Geçtiğimiz hafta içerisinde Cumhurbaşkanımız Sayın Recep Tayyip Erdoğan, bakanlar ve iş insanlarından oluşan bir heyet ile Suudi Arabistan, Katar ve Birleşik Arap Emirlikleri’ne ziyarette bulundu.

Ziyaretler kapsamında gerçekleştirilen görüşmelerde üç ülke ile ekonomik ve ikili ilişkilere önemli katkıları olacak anlaşmalar imzalanmıştır. Suudi Arabistan ve Türkiye arasında imzalanan 5 mutabakat zaptı –ki bu mutabakatlar savunma sanayii, enerji, iletişim ve doğrudan yatırımın teşvik edilmesi hususlarını içermektedir- iki ülke arasındaki ilişkilerin bundan sonraki seyri açısından önemli bir kavşak olarak değerlendirilebilmektedir. Diğer yandan Birleşik Arap Emirlikleri ile 50,7 milyar dolarlık 13 anlaşma imzalanması ile ilişkiler stratejik ortaklık seviyesine gelmiştir. Ayrıca Katar ile ortak bildiri imzalanarak ekonomik ve ticari ilişkilerin güçlendirilerek sürdürülmesi yönünde mutabakata varılması da önemli bir gelişme olmuştur.

Bilindiği üzere Türkiye’yi Ovacık üzerinden Basra Körfezi’ne 1200 kilometrelik kara ve demir yolu ile bağlayacak olan “Kalkınma Yolu” projesinde somut adımlar atılması önümüzdeki süreçte bölgenin ekonomik açıdan olumlu anlamda yeniden şekilleneceğini şimdiden göstermeye koyulmuştur. Kalkınma Yolu projesinin yaratacağı etki sadece Orta Doğu ve Körfez üzerinde değil Avrupa, Kafkaslar ve Orta Asya üzerinde de olumlu katkılar sunabilecektir. Bu anlamda Körfez ülkeleri ile olan ekonomik, ticari ve ikili ilişkilerin geliştirilmesi sadece bir tercih değil aynı zamanda zorunluluk hâline gelmektedir. Ayrıca ABD’nin neoliberal politikalarının etkisini yitirmeye başladığı ve geçtiğimiz süreç içerisinde bölgede olan etkinliğini yitirmeye başlaması, beklentilerine karşılık bulamaması bununla beraber de Çin’in diplomatik ve ekonomik etkisinin Körfez’deki etkinliğinin artmaya koyulduğu görülmektedir.

Önümüzdeki süreç içerisinde “Kalkınma Yolu”nun hayata geçmesiyle beraber Türkiye, Körfez ve Avrupa arasında tam manasıyla bir köprü olma kabiliyetine erişirken, Avrupa ile Orta Doğu arasında önemli bir lojistik merkezi hâline gelecektir.
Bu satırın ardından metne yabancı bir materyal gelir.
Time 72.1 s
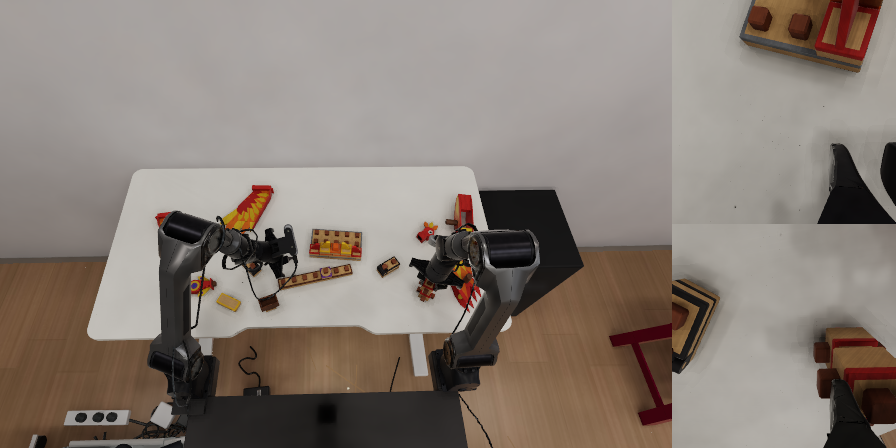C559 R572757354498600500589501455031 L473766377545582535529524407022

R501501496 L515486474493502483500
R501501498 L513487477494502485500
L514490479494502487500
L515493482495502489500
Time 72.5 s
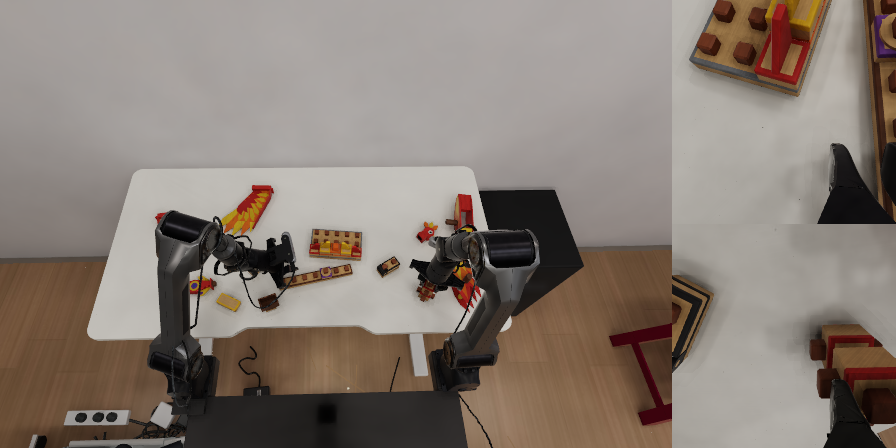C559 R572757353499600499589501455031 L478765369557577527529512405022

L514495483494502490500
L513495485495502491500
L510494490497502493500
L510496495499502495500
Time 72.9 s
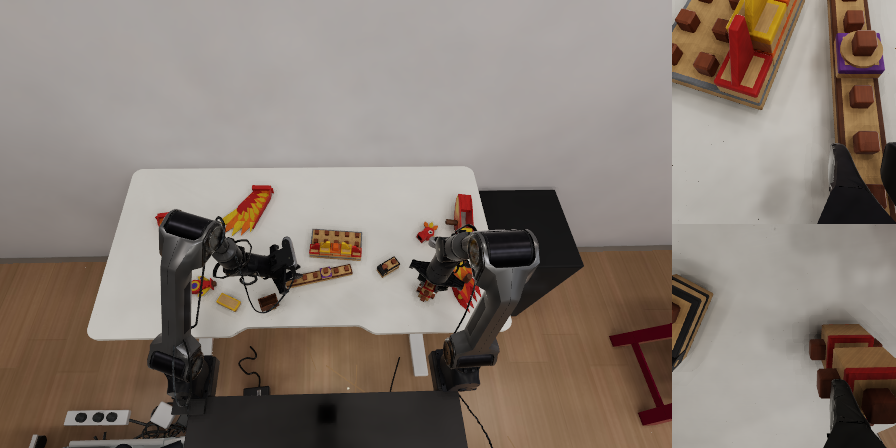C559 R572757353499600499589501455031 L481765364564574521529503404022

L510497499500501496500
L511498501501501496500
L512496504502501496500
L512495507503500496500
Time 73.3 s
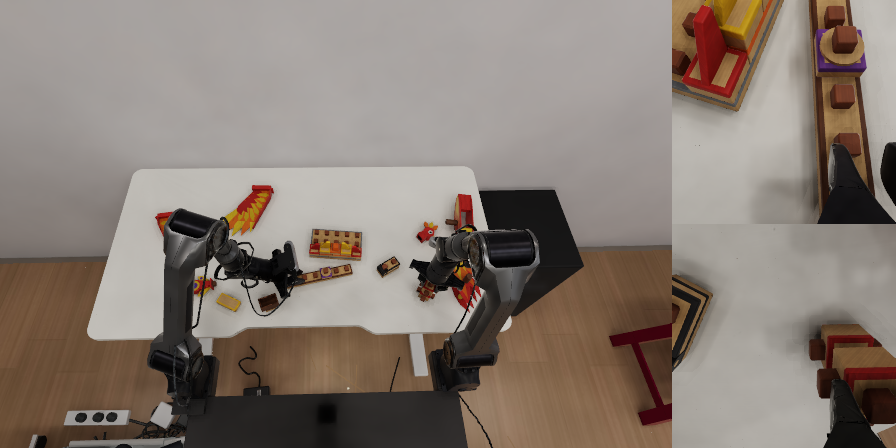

Hâl böyleyken Körfez ile artan iş birliği Türk ekonomisine olumlu yansırken Avrupa açısından da önem ifade etmektedir. Rusya-Ukrayna savaşı sonrası ekonomik açıdan sarsılan Avrupa ülkeleri Rusya’ya olan bağımlılığı azaltmak için özellikle de enerji alanında alternatif arayışları çabasına girmişken bu anlamda Körfez bölgesi ön plana çıkmıştır. Hâlihazırda Avrupa ile Körfez’i en güvenli şekilde birbirine bağlayabilecek olan ülkenin Türkiye olduğu gerçeği Avrupa tarafından kabul görmüşken Cumhurbaşkanımızın ziyareti kapsamında varılan anlaşmalar uzun vadeli olarak değerlendirilmelidir.
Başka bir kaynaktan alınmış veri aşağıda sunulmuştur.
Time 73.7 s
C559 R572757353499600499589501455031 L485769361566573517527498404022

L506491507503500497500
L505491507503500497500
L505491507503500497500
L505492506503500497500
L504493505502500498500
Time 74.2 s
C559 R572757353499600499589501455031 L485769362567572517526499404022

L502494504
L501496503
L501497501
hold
Diğer yandan ziyaretler kapsamında yerli ve milli gururumuz TOGG’un tanıtımının yapılmış olması ve beğeniyle karşılanmış olması ilerleyen zaman zarfında Körfez pazarında yer edinmesine imkân tanıyabilecek bir potansiyele imkan tanıyabilecek bir gelişmedir. Her ne kadar Körfez’in petrol açısından sıkıntısı bulunmasa bile Körfez ülkelerinin ekonomilerini çeşitlendirme isteği TOGG’un Körfez pazarına girişinde elbette etkili olacaktır.
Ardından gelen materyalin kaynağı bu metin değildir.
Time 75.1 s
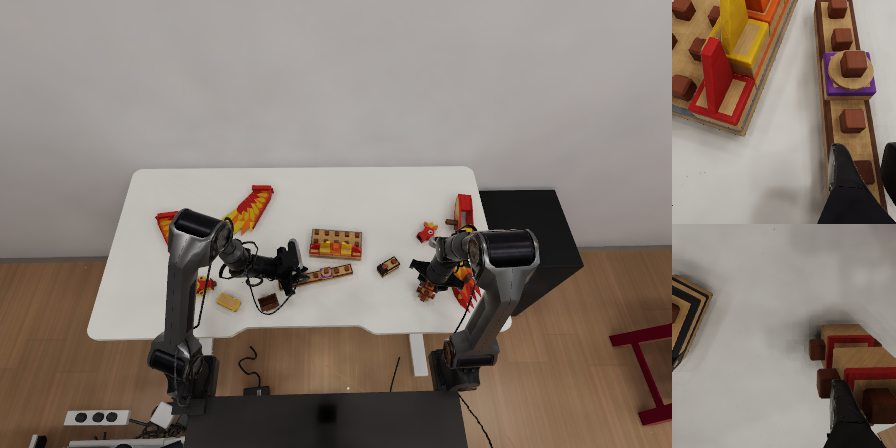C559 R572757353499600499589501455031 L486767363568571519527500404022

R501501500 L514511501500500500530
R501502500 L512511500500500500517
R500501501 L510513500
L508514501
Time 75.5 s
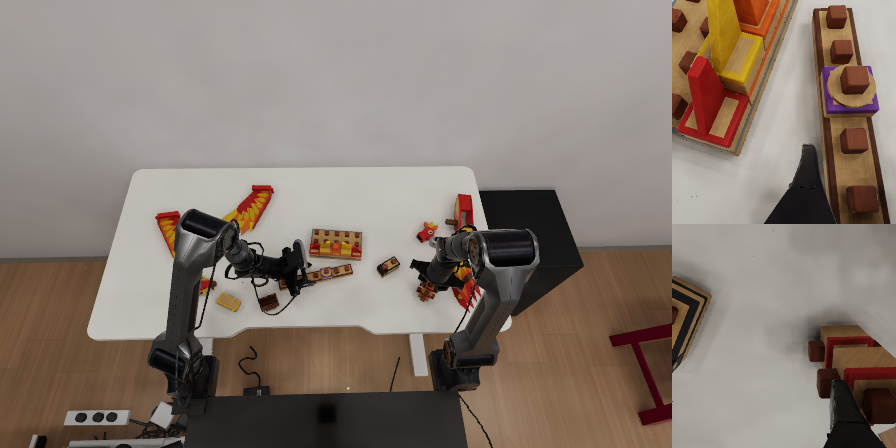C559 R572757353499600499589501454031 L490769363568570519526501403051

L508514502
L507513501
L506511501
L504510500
Bu çerçevede bakıldığında “Gelenin Türk Asrı”, 21. yüzyılın “Türkiye Yüzyılı” olacağı gerçeği ve inancıyla Körfez ile olan ilişkilerin geliştirilmesi; sadece Türkiye değil, yaratacağı çarpan etkisiyle Avrupa, Orta Doğu ve Orta Asya üzerinde ekonomik anlamda olumlu gelişmelerin önünü açacak potansiyeli taşımaktadır.